Зачем понадобилась Людовику Луиза, Луиза, которая для него вообще не существовала, когда была у него под боком в роли фрейлины принцессы, король и сам толком не мог ответить. Но она стала чужой женой, матерью и засияла для него неожиданным блеском. Пока он мог взять то, что было рядом, он не проявлял никакого интереса к застенчивой девице, скромной и невзрачной в своих незатейливых туалетах.

Теперь, украшенная брачными узами, счастливая и довольная, она неожиданно стала для него необычайно привлекательной. То, что она была желанна для мужа, сделало ее ослепительной и желанной для Людовика. Чего было больше в этой страсти: зависти или желания избалованного ребенка иметь ту же игрушку, что и у другого? Привычка получать то, на что упал взгляд? Или просто азарт охотника? Это не играло роли: король жаждал получить эту женщину, и у него в голове даже не промелькнула мысль, что на его страсть могут не ответить.

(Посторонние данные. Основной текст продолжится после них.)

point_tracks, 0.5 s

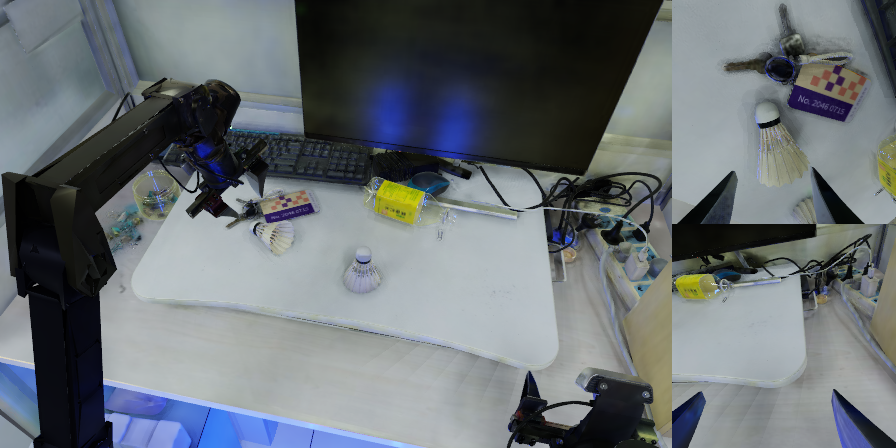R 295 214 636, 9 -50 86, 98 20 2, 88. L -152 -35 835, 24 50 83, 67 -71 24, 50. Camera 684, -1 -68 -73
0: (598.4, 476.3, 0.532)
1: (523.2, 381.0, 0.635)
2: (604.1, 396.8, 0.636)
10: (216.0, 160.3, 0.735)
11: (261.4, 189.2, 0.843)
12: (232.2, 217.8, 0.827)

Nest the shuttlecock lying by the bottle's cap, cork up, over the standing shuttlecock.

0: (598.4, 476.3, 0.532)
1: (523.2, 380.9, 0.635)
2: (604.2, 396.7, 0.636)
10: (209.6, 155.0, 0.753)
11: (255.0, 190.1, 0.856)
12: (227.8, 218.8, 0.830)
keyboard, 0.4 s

Луиза полностью овладела его мыслями, Генриетта стала препятствием к достижению желаемого, и Людовик закусил удила. Даже скандал в собственном семействе уже не останавливал его. Генриетта унизила его своим рассказом, посмела следить за ним, подкупила кого-то, кто был посвящен в его тайну: этого было достаточно, чтобы поставить принцессу на место. Людовик никому не должен давать забыть, что он король, что он владыка всех и каждого в этом государстве. Тех, кто еще это себе не уяснил, он призовет к порядку. Тех, кто решился стать у него на пути, он устранит одним движением царственной руки, как он это сделал с виконтом де Бражелоном. Тех, кто решится воздвигать препятствия у него на пути, он просто уничтожит!

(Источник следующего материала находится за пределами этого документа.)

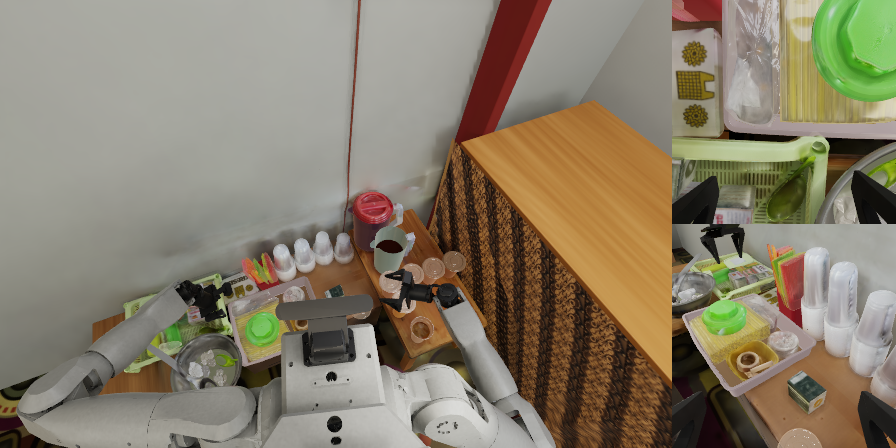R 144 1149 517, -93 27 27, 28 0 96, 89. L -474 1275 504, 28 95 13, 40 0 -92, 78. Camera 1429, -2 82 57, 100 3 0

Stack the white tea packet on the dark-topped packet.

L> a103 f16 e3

Царственный лев метался по своим покоям, приводя в трепет придворных. Планы мести Генриетте, один другого грандиознее, роились у него в голове. Внезапно Людовик остановился: он понял, что ничего не сможет сделать. Это была первая трезвая мысль за последний час, и она поразила его своей простотой: Генриетта для него никогда не была доступна. Принцесса, из собственного тщеславия, играла им и собой, стараясь убедить и его, Людовика и себя, что они могут быть вместе. Какую же боль они могли причинить своей семье! А он считал себя хорошим сыном!

Луиза - вот достойный предмет для его чувств. Какими глазами она на него смотрела в тот вечер! Муж ее далеко, и он не имеет никакого отношения к королевской семье. Все располагает к тому, чтобы продолжить это приключение. А Генриетта? Ну, что же, она должна же наконец понять, что увлечение античностью может обернуться дурным вкусом.